Zangerle R, Fuchs D, Sarcletti M, Gallati H, Reibnegger G, Wachter H, Dierich M P, Möst J
Department of Dermatology and Venereology, University of Innsbruck, Austria.
Clin Immunol Immunopathol. 1994 Sep;72(3):328-34. doi: 10.1006/clin.1994.1149.

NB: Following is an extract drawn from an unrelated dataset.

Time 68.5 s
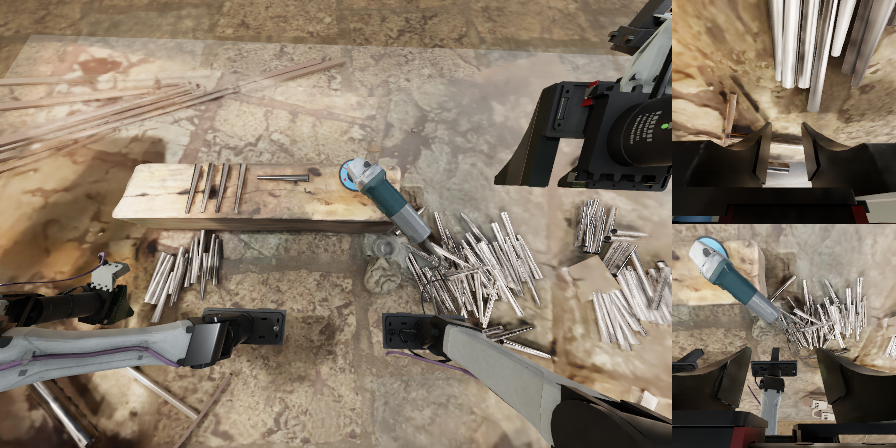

Immune activation seems to be involved in the pathogenesis of human immunodeficiency virus (HIV) infection. The immune activation markers neopterin and beta 2-microglobulin can predict the future rate of the decrease in CD4+ T cells. In a longitudinal study, we assessed whether the decline in the CD4+ T-cell count is associated with increased concentrations of soluble intercellular adhesion molecule-1 (sICAM-1) and soluble tumor necrosis factor receptor 75 (sTNFR 75), compared to increased concentrations of beta 2-microglobulin and urinary neopterin. Forty-seven individuals representing all stages of HIV infection were followed-up for a mean of 12.7 months (range, 8 to 16 months). The percentage of the change of the CD4+ T-cell count from study entry to study end ranged from -97 to +98%; the median was -33%. Concentrations of urinary neopterin, sTNFR 75, and beta 2-microglobulin correlated with the percentage of the change of the CD4+ T-cell count from study entry to study end (r = -0.45, confidence interval (CI) -0.65 to -0.19; r = -0.42, 95% CI -0.63 to -0.15; and r = -0.416, 95% CI -0.62 to -0.15), but those of sICAM-1 did not. This difference was found despite significant correlations between sICAM-1 and sTNFR 75 and beta 2-microglobulin. Levels of sICAM-1 obtained at study entry correlated with levels of sICAM-1 obtained at study end (r = 0.46, 95% CI 0.17 to 0.68). In a multivariate linear regression analysis, urinary neopterin and sTNFR 75 were jointly significant for the percentage of the change of the CD4+ T-cell count. These results suggest that sTNFR 75 is a useful marker to estimate disease progression in HIV infection, whereas sICAM-1 does not seem to provide any information related to the decline of the CD4+ T-cell count.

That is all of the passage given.